I think there is something so genuine about the Cuban peoples' care for each other, and their good works in the world--especially their medical clinics, their eye care clinic, their training of medical personnel in other countries, their care for the Chernobyl babies--their devotion to education and their joy in music, that it transcends any tawdry political categorization, and any capitalist vs community ideological conflict, and it is just Cuba. Cuba itself. Every other communist country took on some of the worst characteristics of its people and failed miserably at the initial inspiration of communism: sharing. Cuban communism took on the best characteristics of Cuba's people, most especially their lyricism and their belief in the "good life' for all--not the greedy, selfish "good life" of consumerism, which inherently consigns others to poverty--but the genuine "good life": food, family, community, inner security and well-being, education, music.

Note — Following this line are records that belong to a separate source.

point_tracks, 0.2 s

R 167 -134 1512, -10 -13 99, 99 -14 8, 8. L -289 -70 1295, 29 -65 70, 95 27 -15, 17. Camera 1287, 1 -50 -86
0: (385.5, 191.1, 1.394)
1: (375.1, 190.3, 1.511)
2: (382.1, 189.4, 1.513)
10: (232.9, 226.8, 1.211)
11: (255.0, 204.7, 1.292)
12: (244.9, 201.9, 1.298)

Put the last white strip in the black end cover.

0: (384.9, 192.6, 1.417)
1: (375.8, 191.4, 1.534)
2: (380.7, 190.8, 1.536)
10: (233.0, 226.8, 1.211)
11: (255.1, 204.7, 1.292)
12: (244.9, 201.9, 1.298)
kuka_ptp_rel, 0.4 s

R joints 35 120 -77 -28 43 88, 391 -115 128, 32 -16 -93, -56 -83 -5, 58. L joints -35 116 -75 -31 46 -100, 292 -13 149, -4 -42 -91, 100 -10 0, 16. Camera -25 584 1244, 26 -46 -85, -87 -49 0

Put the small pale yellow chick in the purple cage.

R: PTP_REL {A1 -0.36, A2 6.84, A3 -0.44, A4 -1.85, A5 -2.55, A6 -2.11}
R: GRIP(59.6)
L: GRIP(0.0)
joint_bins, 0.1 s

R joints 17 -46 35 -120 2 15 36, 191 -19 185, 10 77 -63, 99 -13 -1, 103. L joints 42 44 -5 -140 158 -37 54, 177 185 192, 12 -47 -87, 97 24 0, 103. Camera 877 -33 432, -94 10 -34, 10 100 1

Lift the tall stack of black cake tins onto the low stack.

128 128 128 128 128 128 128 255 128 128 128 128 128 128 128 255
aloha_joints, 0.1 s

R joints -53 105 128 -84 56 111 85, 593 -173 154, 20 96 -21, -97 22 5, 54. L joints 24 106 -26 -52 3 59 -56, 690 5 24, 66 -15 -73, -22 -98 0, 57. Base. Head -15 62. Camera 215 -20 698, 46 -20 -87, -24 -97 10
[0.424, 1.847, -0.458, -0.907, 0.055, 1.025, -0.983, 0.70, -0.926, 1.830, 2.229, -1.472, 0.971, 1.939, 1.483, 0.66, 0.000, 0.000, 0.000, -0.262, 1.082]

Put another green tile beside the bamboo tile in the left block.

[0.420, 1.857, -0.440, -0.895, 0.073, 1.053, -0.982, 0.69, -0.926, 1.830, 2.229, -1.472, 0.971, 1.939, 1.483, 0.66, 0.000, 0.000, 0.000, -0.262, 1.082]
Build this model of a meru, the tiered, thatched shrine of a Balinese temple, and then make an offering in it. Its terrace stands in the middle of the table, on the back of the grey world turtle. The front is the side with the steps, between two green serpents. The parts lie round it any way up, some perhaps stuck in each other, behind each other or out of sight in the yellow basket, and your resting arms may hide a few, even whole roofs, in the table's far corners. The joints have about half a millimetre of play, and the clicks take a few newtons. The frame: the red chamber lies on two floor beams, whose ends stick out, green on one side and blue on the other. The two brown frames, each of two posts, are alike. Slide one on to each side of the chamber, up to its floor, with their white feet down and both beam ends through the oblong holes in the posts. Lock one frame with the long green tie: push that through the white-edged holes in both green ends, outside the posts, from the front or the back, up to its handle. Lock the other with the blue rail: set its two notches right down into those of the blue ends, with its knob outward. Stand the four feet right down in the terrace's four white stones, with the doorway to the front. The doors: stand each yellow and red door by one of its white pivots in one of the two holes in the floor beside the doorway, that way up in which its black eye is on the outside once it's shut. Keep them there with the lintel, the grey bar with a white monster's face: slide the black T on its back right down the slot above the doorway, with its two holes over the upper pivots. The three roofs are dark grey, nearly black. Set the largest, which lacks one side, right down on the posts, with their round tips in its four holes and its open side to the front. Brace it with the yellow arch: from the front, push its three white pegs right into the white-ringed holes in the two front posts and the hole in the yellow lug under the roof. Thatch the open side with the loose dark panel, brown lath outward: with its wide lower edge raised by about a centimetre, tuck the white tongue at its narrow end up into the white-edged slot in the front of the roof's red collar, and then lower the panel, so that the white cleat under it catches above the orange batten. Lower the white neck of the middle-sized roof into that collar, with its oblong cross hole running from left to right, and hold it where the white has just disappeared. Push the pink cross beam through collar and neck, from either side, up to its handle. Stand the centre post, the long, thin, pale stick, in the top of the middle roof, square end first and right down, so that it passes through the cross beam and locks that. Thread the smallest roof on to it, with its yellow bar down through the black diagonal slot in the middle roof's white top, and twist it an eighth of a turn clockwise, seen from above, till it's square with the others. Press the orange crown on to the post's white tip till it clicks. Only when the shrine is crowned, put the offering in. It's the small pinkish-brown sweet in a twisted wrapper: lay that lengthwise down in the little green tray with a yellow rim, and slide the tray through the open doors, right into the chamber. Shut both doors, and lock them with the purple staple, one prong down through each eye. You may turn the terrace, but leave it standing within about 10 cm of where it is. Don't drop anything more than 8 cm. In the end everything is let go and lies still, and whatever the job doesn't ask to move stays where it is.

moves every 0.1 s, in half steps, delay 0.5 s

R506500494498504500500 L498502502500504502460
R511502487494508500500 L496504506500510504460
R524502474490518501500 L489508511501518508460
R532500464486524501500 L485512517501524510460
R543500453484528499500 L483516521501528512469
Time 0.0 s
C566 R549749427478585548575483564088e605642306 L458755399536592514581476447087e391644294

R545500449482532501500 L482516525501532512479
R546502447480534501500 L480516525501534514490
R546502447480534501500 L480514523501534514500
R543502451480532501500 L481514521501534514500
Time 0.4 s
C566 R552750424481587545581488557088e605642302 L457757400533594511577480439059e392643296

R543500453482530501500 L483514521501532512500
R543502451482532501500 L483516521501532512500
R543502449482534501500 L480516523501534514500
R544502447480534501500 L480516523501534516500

I look at the Miami Cubans--the ones who hate the Castro government and want to re-conquer Cuba--and the word that comes from the deep is insecurity. The fancy clothes, the jewelry, the make-up, the flashy cars, the political edifice built on U.S. taxpayer handouts. They do not feel secure in who they are, and they want constant affirmation from physical decorations and expensive objects and unfair political power. They may share with family; they may even be loving family members; but their community sharing is generally with political advantage in mind. They are not aimed at everyone feeling well-being, only themselves and their immediate circle. They are defensive, greedy, manipulative and sometimes full of hatred--sometimes even insane hatred--hatred of "leftists," hatred of "communists," hatred of anyone who disagrees with them. But I certainly don't get the feeling that the Cubans in Cuba hate them (the anti-Castro Miamians). I get the feeling that the Cubans in Cuba mostly PITY them. They rightfully fear them but they don't hate them. And they can't fathom why anybody would prefer all the glitz and ugliness of Miami, with its heavy costs in excluded or exploited human beings, to the exquisite inner security that everybody is taken care of, everybody counts, everybody is important, on their beautiful and relatively untouched island.
Well, enough of fantasizing what other people think and what Cuban music really means, if it could be translated into words. I'm glad to see Cuba once again at the leading cultural edge, where our dreams of a good society get dreamt.
I apologize for discussing a group's characteristics--the anti-Castro Cubans in Miami. I don't think it's a particularly good or fair thing to do. Please understand this as my fantasy about the 50 year old conflict among Cubans, and about my notions of Miami and Cuba, neither of which I have ever seen, other than in photograph or film, and experience only as long-time ikons of our culture with a strong but second-hand history in my mind, going back to my youth, through many political traumas. I will leave this comment as is, for whatever truth it contains. I know that the anti-Castro culture in Miami is changing fast and for the better and I hope that this change will be able to influence the political situation for the better. That is one thing I can say without prejudice and without apology: The anti-Castro politicians out of Miami and Florida have been a terrible rightwing drag on our country and I pray that Flordians will reject and get rid of the Diebold voting machines that keep them in office. I think, actually, that these politicians are very unrepresentative and that there are a whole lot of very good people in Miami and Florida--indeed, the vast majority in Miami and Florida--who would be overjoyed to see them evicted from office.